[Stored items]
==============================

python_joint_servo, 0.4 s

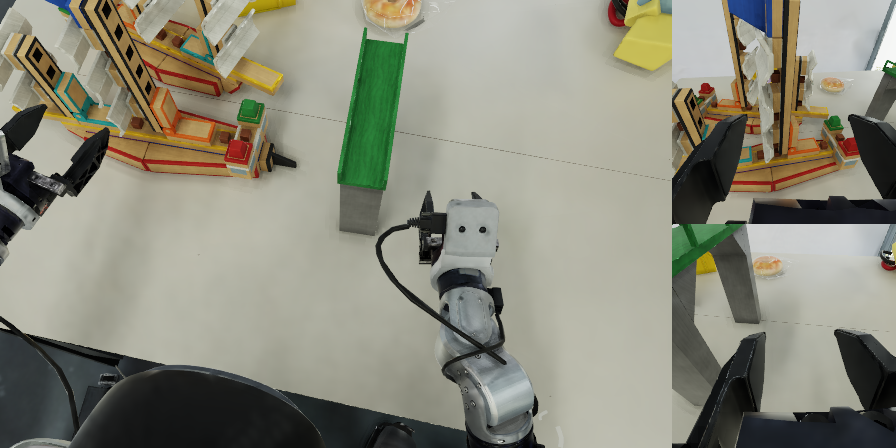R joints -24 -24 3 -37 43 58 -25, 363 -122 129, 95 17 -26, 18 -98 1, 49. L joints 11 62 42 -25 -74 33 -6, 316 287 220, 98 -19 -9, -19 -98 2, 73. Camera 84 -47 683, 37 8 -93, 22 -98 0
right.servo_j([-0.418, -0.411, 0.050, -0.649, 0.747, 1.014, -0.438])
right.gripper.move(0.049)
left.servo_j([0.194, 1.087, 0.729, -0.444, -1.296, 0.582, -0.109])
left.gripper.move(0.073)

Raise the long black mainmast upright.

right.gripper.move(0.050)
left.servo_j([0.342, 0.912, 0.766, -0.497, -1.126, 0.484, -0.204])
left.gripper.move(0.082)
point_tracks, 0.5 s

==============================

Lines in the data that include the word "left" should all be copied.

left.servo_j([0.194, 1.087, 0.729, -0.444, -1.296, 0.582, -0.109])
left.gripper.move(0.073)
left.servo_j([0.342, 0.912, 0.766, -0.497, -1.126, 0.484, -0.204])
left.gripper.move(0.082)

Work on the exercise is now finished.